The couple are now living in California, with son Archie, despite Meghan initially being warmly welcomed to Kensington Palace by Kate and the family.
"Kate is actually one of the nicest royals, and she hasn't let life in her extremely grand apartment at Kensington go to her head — or at least not too much," a palace insider says.
"She is nice to her staff, in the main, and she was very warm towards Meghan when she arrived.
"But tensions were bound to arise because Meghan inevitably had to accept that, although she is a duchess, she is not married to the next king.
"I think she has found that difficult to deal with.
"And although Harry loved their cottage in the grounds, Meghan was conscious that it was tiny in comparison to the vast apartment complex where Kate and William live."
Another insider agreed that Meghan's attitude was affected by her new status.

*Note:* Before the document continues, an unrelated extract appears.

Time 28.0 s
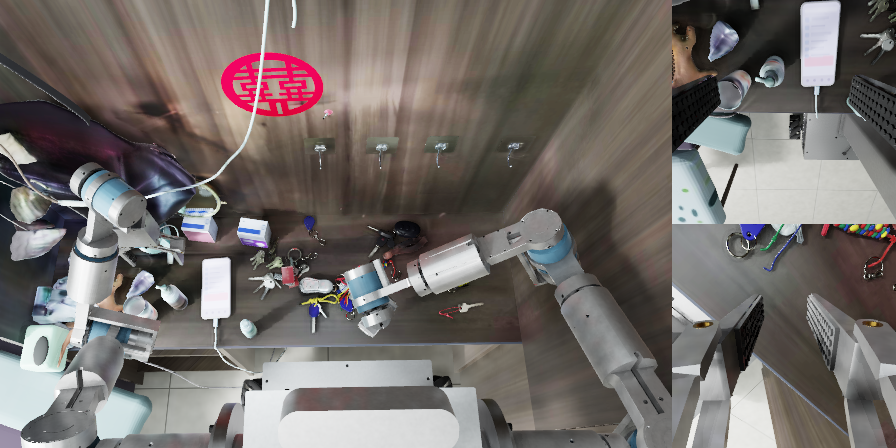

"Being a royal goes to everyone's head eventually — and after a while, William and Harry would meet without their wives in tow to avoid rows and stony silences."
Quinn's book also claimes the initial move to Windsor from Meghan and Harry was triggered by Meghan shouting at a member of the Cambridge's staff.
"Kate was horrified when Meghan shouted at a member of Kate's staff — that was definitely the beginning of discussions about leaving Kensington Palace," a former servant added.
"Like many people not used to dealing with servants, Meghan overdoes the imperiousness; so on the one hand she wants to be like Diana, a people's princess, and on the other she wants people to stand to attention when she clicks her fingers."
The royal courtiers at Kensington apparently received a number of severe reprimands from Meghan, and were said to be rather relieved when she and Harry moved out.
Meghan reportedly also worried people would look down on her because she was a divorced, mixed-race American.
"There are the more reactionary elements in the Royal Family who do look down on her, and she knows it," added a Kensington insider.
"This makes her overreact sometimes — she doesn't have Kate's assured way of dealing with people."
However, the insiders recalled that the Queen did not share in this prejudice and in fact liked Meghan very much.
Another former palace employee said: "The Queen has had a soft spot for Americans since meeting Barack Obama who she completely fell in love with — so much so, that she's frequently asked her courtiers if they can arrange for him to come to Britain now he is no longer President."